Mettre un terme à la déforestation est essentiel, mais cela n’élimine pas les menaces que le système agroalimentaire mondial fait peser sur la santé humaine, le bien-être animal et les services écosystémiques. Et comme ces menaces proviennent d’un système soutenu par des chaînes de production longues et internationalisées, le débat sur l’émergence d’une agriculture régénératrice et d’un approvisionnement alimentaire accessible et sain a une portée mondiale (et un intérêt pour le G20), pour deux raisons fondamentales.
La première est d’ordre géopolitique. Le monde connaît 7.039 417 plantes comestibles, dont 90 cultivables. Or, seuls quinze produits représentent 60 % de l’alimentation humaine et quatre d’entre eux (riz, soja, maïs et blé) environ XNUMX % du total. Ces produits sont concentrés dans quelques pays et, au sein de ces pays, dans quelques régions. Ce n’est pas un hasard si ces régions sont particulièrement sensibles aux impacts des événements météorologiques extrêmes, comme les récentes sécheresses au Brésil, en Argentine, en Inde, dans le Midwest nord-américain et dans les régions productrices d’Europe. L’importance du commerce agricole mondial ne peut cacher les risques d’un système aussi fortement basé sur des chaînes de production longues et concentrées que le système actuel.
Cette monotonie agricole est devenue la base fondamentale des régimes alimentaires nocifs pour la santé humaine et c'est la deuxième raison pour laquelle la question doit être discutée au niveau mondial. L'importance des produits ultra-transformés est croissante, fabriqués à partir de quelques produits agricoles, auxquels s'ajoutent des composants qui offrent des saveurs, des couleurs, des arômes et des textures qui simulent la diversité et dont le contenu incite l'organisme à les consommer de manière compulsive. Ces produits sont à l’origine de la pandémie mondiale d’obésité et des maladies les plus meurtrières dans le monde.

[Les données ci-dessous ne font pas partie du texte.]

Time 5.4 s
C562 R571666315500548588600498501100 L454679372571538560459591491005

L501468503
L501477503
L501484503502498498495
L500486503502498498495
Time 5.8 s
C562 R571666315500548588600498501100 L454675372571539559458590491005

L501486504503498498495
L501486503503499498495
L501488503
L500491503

En revanche, près de la moitié de l’offre mondiale de céréales est destinée à la consommation animale, dans un monde dont la consommation en protéines est bien supérieure aux besoins métaboliques des humains, à l’exception de certaines régions d’Afrique subsaharienne et d’Asie. Le plus important aujourd’hui pour faire face aux défis alimentaires mondiaux est d’augmenter la quantité de fruits, de légumes, de produits frais, et non d’augmenter de manière générique l’offre de céréales, de protéines animales et de produits ultra-transformés. En ce sens, une économie de proximité (avec le développement, par exemple, de l’agriculture urbaine) est une voie prometteuse.

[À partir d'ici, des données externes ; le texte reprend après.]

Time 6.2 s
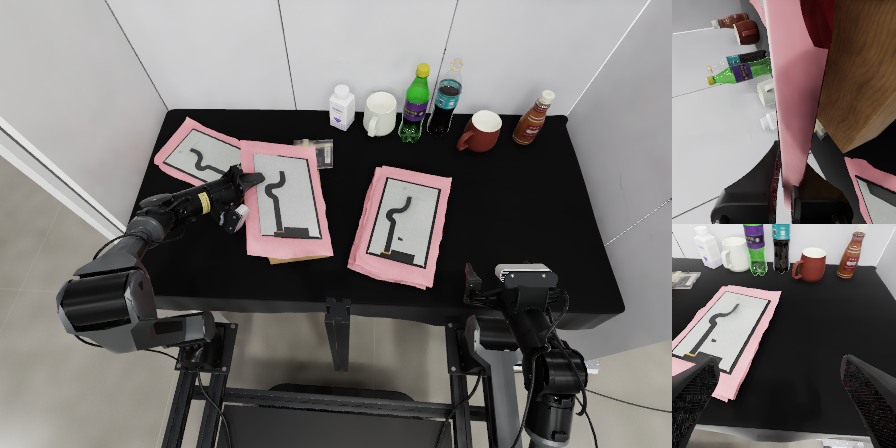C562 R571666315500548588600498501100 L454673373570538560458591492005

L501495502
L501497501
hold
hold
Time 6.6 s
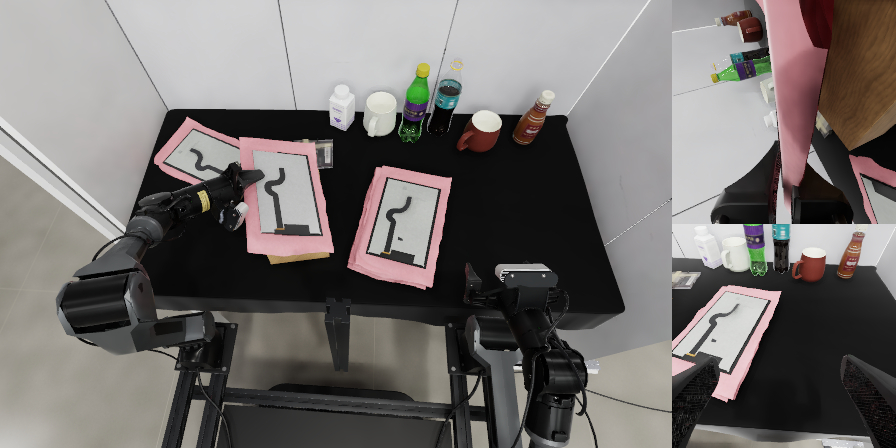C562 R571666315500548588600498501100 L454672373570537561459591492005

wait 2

La Chaire Josué de Castro de l'École de Santé Publique de l'USP et de l'Institut Comida do Amanhã a présenté un document à la réunion du G20 en Inde exposant les risques de monotonie du système agroalimentaire et recommandant la diversification de l'offre et de la consommation, basée sur sur la valorisation des différents territoires, la récupération des cultures productives et culinaires locales et technologies régénératives. Parmi les 300 ouvrages reçus par le G20, le nôtre fait partie des vingt qui composeront un livre qui sortira en novembre de cette année, dans le cadre de la présidence indienne du G20.
Il n’y a pas de pays offrant de meilleures conditions que le Brésil pour diriger ce processus de transition inévitable et cela devrait être un agenda prioritaire de la présidence brésilienne du G20 qui aura lieu entre nous en 2024.

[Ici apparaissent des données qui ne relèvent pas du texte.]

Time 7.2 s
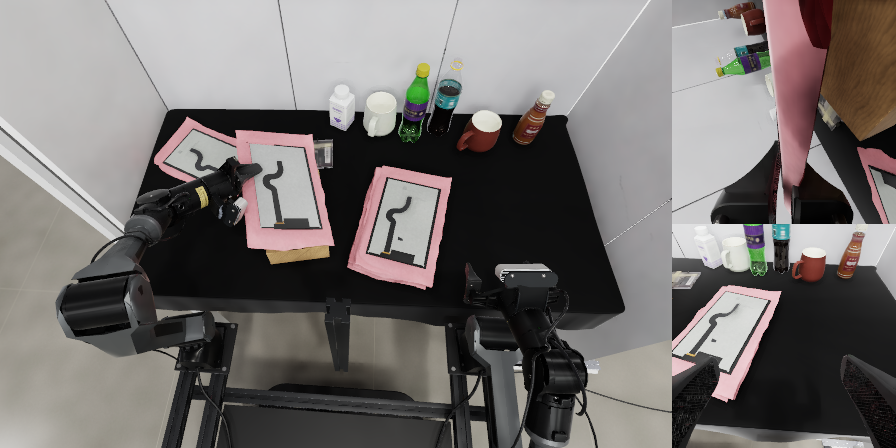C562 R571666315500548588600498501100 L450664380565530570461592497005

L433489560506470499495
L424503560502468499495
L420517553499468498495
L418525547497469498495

* Ricardo Abramovay est professeur à la Chaire Josué de Castro de la Faculté de Santé Publique de l'USP. Auteur, entre autres livres, de Infrastructures pour le développement durable (Elephant).
Juliana Tangari Il est titulaire d'une maîtrise en droit civil de l'Universitá Degli Studi di Camerino.
Initialement publié dans le journal Valeur économique.